Identive's SCL3711reader (Credit: Identive)

Google Wallet tech comes to radiology

March 22, 2012
by Brendon Nafziger, DOTmed News Associate Editor
A popular video making the rounds on the Web for an Xperia smartphone accessory shows a somewhat hipsterish young man going through his day while merrily rubbing his phone against a bunch of tags. When he enters his car for a drive, he taps the tag draped over the rearview mirror in his car, and it "sets" his phone to go into GPS-and-driving mode. When he gets home for the evening, he taps a tag on his nightstand, and his phone then goes into sleepy time mode, with the ringer off and the alarm automatically set for the next day.

Soon, thanks to the work of two companies, something similar could be coming to a radiology department near you.

NFC's big year

The technology behind the tapping is called near field communications, or NFC. It's a standard that was finalized in 2004 by Nokia, Philips and Sony (which makes Xperia), when they founded the NFC Forum.

The tech is similar to that used by so-called proximity RFID tags, and uses radio waves to get two electronics devices communicating. In general, it involves a "passive" NFC chip, or tag, and a reader. NFC is only effective over a few centimeters at most -- a selling point, according to its backers, who claim this makes it more secure. But it also means that to get the devices talking, you have to tap them together.


Sony's video explaining how "SmartTags" -- i.e., NFC tags -- work

The NFC Forum which, with fellow-minded vendors in the Smartcard Alliance, is hosting a gathering about the technology in May in San Francisco, thinks 2012 is going to be a big year for NFC. Much of the excitement about NFC centers on electronic payments, where companies turn smartphones into electronic wallets. This is already happening. Just a short while ago, Google launched such an app, Google Wallet, that works with its Nexus S 4G phone, and lets people buy stuff by tapping their phone at compatible cash registers. In fact, the NFC Forum estimates nearly 150,000 vendors have NFC-friendly point-of-sale terminals. And this year the market for NFC mobile payments is expected to exceed $30 billion, according to Jupiter Research information cited by the group.

NFC meets DR

But tapping your phone to buy a tube of toothpaste at Duane Reade instead of pulling out your billfold is not the only application of the technology. Some companies are looking at uses in health care. And two businesses, Identive Group Inc., and WPG Americas Inc, are working on a pilot project in radiology departments across the country.

In this, instead of tapping to instantly configure settings on your phone, you use NFC as a no-fuss way to configure a portable digital X-ray unit as you move it through a hospital and get it to link up with different patients' electronic medical records or set it to transfer images to a nearby laptop or workstation.

"The basic application is to use an NFC tag attached to the [X-ray] camera or other portable medical device that needs to transmit data to a patient record," Louis Modell, vice president of ID infrastructure with Identive, told DOTmed News. "An Identive USB Contactless NFC reader is attached to a laptop or desktop computer. Tapping the reader to the tag causes the pairing of the WiFi, or Bluetooth between the devices.”

Identive's system

Identive, based in Santa Ana, Calif., was formed from the 2010 marriage of SCM Microsystems, a contactless and contact-based smart card reader technology and solutions company, and Bluehill ID, an RFID group focused on contactless and identity management technologies. Identive is an OEM supplier of NFC tags and readers to WPG, which will be offering the service to customers once the pilot project wraps up.
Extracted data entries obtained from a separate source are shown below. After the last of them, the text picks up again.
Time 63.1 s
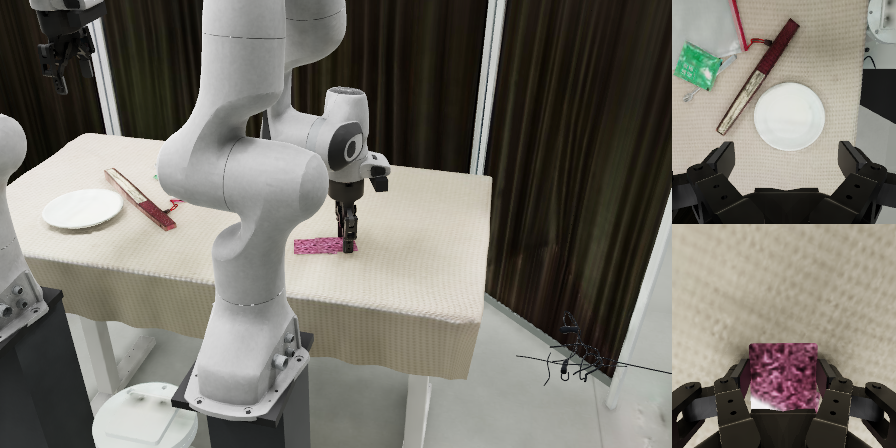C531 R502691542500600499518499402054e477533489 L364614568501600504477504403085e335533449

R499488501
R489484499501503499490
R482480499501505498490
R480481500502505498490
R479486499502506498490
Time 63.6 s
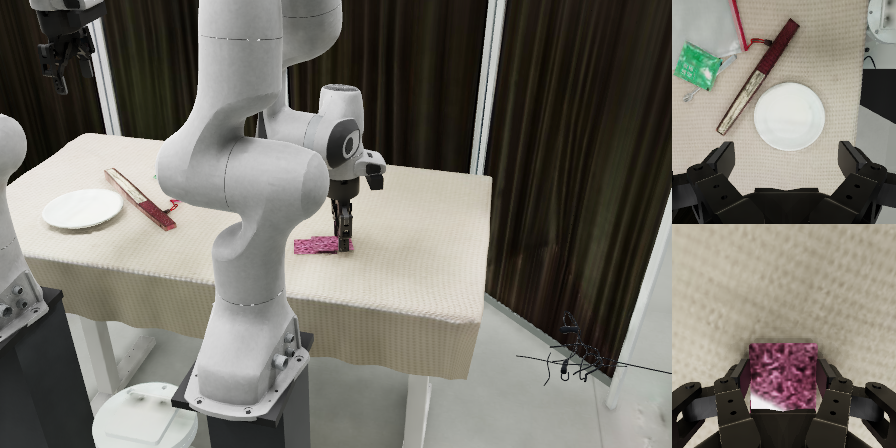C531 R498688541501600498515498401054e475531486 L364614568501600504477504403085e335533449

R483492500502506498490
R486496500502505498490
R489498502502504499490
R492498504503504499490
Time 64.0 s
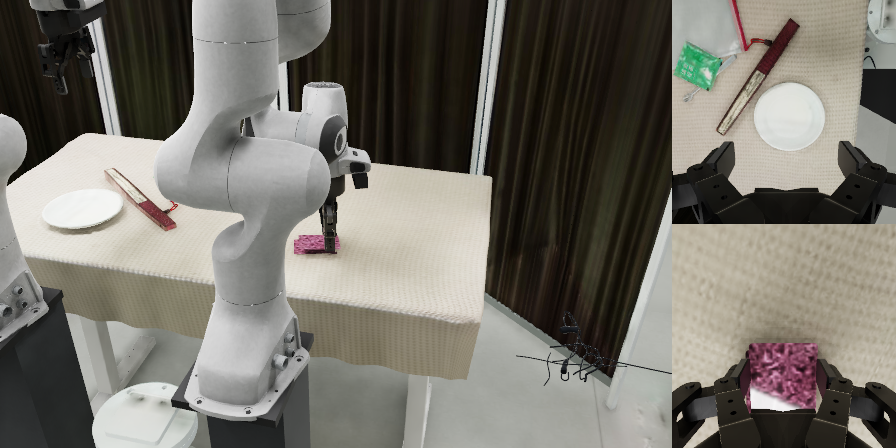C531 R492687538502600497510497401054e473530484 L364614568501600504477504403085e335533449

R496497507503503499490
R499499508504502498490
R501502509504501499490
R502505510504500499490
As Modell explains it, the system would work as follows: an NFC tag is attached to a portable digital radiography unit. The DR equipment is then brought into an examination room, and a workstation, laptop or other device with a reader is "tapped" against the X-ray unit. This instantly configures the room's WiFi to link the IP address of the X-ray unit to the laptop or device. It can also pair imaging studies being done to a patient's medical record.

The NFC technology is not actually used to transmit images, Modell says, as it's too slow. Instead, it's merely a protocol that changes the settings and reconfigures connections to let the X-ray unit transmit the images over the local wireless network. But it does away with the hassle of requiring radiographers to manually alter settings every time they want to tie an image to a patient's record or send it to a specific device.

"Reconfiguring Bluetooth...reconfiguring Wi-Fis and having it transfer to that particular [system] - that would be a nightmare," Modell says. "Everybody can tap, that's the great thing about NFC."

Pilot project running now

The price of the actual NFC readers is quite low -- Identive's SCL3711 NFC readers retail for about $39 -- but the cost of the system, likely turnkey and set up by WPG, isn't known yet. The pilot project, which only started late last year, already has "thousands" of units rolled out, Modell said, but he doesn't know when it will be commercially available.

Nonetheless, he said he can see this taking off with different types of providers.

"You can really take this in any doctor’s office or dental office or orthopedic facility, where they’re taking lots of X-rays," he said.